Launch HN: Opstrace (YC S19) – open-source Datadog
Seb here, with my co-founder Mat. We are building an open-source observability platform aimed at the end user. We assemble what we consider the best open source APIs and interfaces such as Prometheus and Grafana, but make them as easy to use and featureful as Datadog, with for example TLS and authentication by default. It's scalable (horizontally and vertically) and upgradable without a team of experts. Check it out here: http://opstrace.com/ & https://github.com/opstrace/opstrace
About us: I co-founded dotCloud which became Docker, and was also an early employee at Cloudflare where I built their monitoring system back when there was no Prometheus (I had to use OpenTSDB :-). I have since been told it's all been replaced with modern stuff—thankfully! Mat and I met at Mesosphere where, after building DC/OS, we led the teams that would eventually transition the company to Kubernetes.

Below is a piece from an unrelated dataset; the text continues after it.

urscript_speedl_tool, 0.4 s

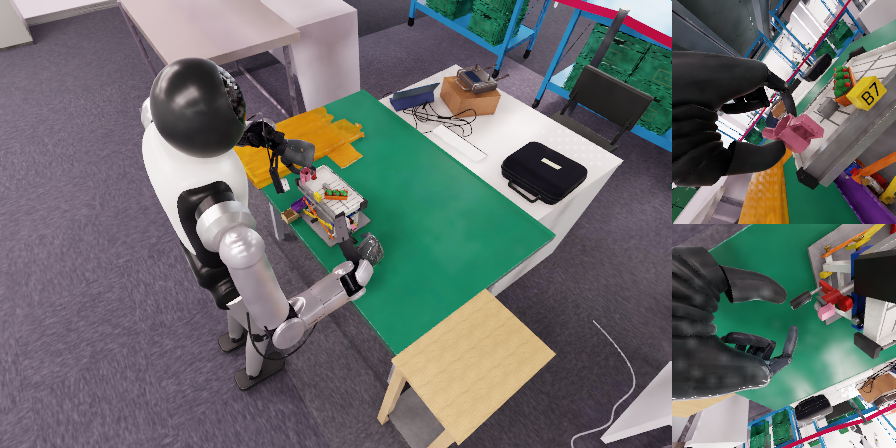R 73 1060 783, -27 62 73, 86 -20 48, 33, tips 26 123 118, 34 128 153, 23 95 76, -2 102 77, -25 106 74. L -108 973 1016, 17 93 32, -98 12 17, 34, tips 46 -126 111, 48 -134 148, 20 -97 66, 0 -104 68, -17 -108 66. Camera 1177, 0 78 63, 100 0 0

In 2019, I was at RedHat and Mat was still at Mesosphere. A few months after IBM announced purchasing RedHat, Mat and I started brainstorming problems that we could solve in the infrastructure space. We started interviewing a lot of companies, always asking them the same questions: "How do you build and test your code? How do you deploy? What technologies do you use? How do you monitor your system? Logs? Outages?" A clear set of common problems emerged.
Companies that used external vendors—such as CloudWatch, Datadog, SignalFX—grew to a certain size where cost became unpredictable and wildly excessive. As a result (one of many downsides we would come to uncover) they monitored less (i.e. just error logs, no real metrics/logs in staging/dev and turning metrics off in prod to reduce cost).

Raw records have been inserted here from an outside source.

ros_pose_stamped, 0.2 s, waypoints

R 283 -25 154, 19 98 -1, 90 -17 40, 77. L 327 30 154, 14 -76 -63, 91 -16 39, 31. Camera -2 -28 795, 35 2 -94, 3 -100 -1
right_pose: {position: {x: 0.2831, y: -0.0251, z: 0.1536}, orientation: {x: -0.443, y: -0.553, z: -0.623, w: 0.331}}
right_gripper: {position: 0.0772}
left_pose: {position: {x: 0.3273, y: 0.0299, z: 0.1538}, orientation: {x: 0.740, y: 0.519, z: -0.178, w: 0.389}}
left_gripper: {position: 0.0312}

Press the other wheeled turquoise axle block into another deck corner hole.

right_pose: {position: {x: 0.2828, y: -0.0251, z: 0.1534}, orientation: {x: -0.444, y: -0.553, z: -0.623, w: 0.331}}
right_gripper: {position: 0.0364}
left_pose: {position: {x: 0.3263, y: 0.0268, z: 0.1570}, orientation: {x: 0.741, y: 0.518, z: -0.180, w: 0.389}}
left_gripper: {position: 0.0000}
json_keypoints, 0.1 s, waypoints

Companies going the opposite route—choosing to build in-house with open source software—had different problems. Building their stack took time away from their product development, and resulted in poorly maintained, complicated messes. Those companies are usually tempted to go to SaaS but at their scale, the cost is often prohibitive.
It seemed crazy to us that we are still stuck in this world where we have to choose between these two paths. As infrastructure engineers, we take pride in building good software for other engineers. So we started Opstrace to fix it.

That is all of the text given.